Evaluating Large Language Models Trained on Code


We introduce Codex, a GPT language model fine-tuned on publicly available code from GitHub, and study its Python code-writing capabilities. A distinct production version of Codex powers GitHub Copilot. On HumanEval, a new evaluation set we release to measure functional correctness for synthesizing programs from docstrings, our model solves 28.8% of the problems, while GPT-3 solves 0% and GPT-J solves 11.4%. Furthermore, we find that repeated sampling from the model is a surprisingly effective strategy for producing working solutions to difficult prompts. Using this method, we solve 70.2% of our problems with 100 samples per problem. Careful investigation of our model reveals its limitations, including difficulty with docstrings describing long chains of operations and with binding operations to variables. Finally, we discuss the potential broader impacts of deploying powerful code generation technologies, covering safety, security, and economics.

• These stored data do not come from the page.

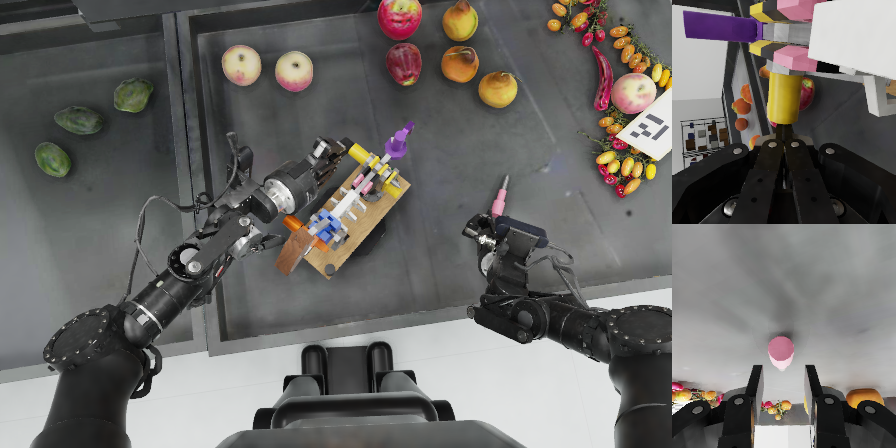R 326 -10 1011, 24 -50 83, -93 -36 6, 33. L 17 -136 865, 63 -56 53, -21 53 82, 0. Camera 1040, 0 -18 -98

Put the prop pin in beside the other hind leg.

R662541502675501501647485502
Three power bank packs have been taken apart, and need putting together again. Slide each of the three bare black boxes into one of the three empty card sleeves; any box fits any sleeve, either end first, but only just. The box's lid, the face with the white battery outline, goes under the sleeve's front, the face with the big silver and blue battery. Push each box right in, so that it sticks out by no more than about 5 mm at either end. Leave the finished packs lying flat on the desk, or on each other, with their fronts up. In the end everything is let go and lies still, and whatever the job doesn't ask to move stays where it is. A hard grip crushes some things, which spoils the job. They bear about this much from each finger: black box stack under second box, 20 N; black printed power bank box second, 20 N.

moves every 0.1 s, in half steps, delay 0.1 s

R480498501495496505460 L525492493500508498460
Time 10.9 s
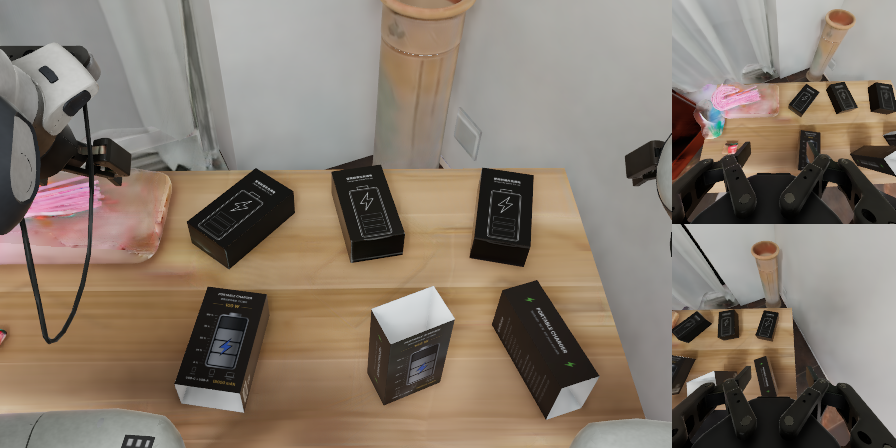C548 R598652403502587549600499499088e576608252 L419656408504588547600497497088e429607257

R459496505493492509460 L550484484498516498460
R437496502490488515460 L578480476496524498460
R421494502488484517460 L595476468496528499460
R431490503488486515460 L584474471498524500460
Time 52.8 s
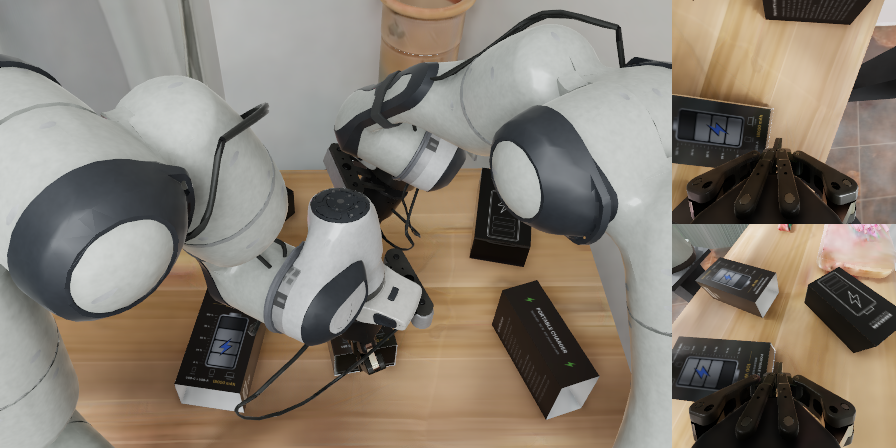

Sequence-to-Sequence Piano Transcription with Transformers


Automatic Music Transcription has seen significant progress in recent years by training custom deep neural networks on large datasets. However, these models have required extensive domain-specific design of network architectures, input/output representations, and complex decoding schemes. In this work, we show that equivalent performance can be achieved using a generic encoder-decoder Transformer with standard decoding methods. We demonstrate that the model can learn to translate spectrogram inputs directly to MIDI-like output events for several transcription tasks. This sequence-to-sequence approach simplifies transcription by jointly modeling audio features and language-like output dependencies, thus removing the need for task-specific architectures. These results point toward possibilities for creating new Music Information Retrieval models by focusing on dataset creation and labeling rather than custom model design.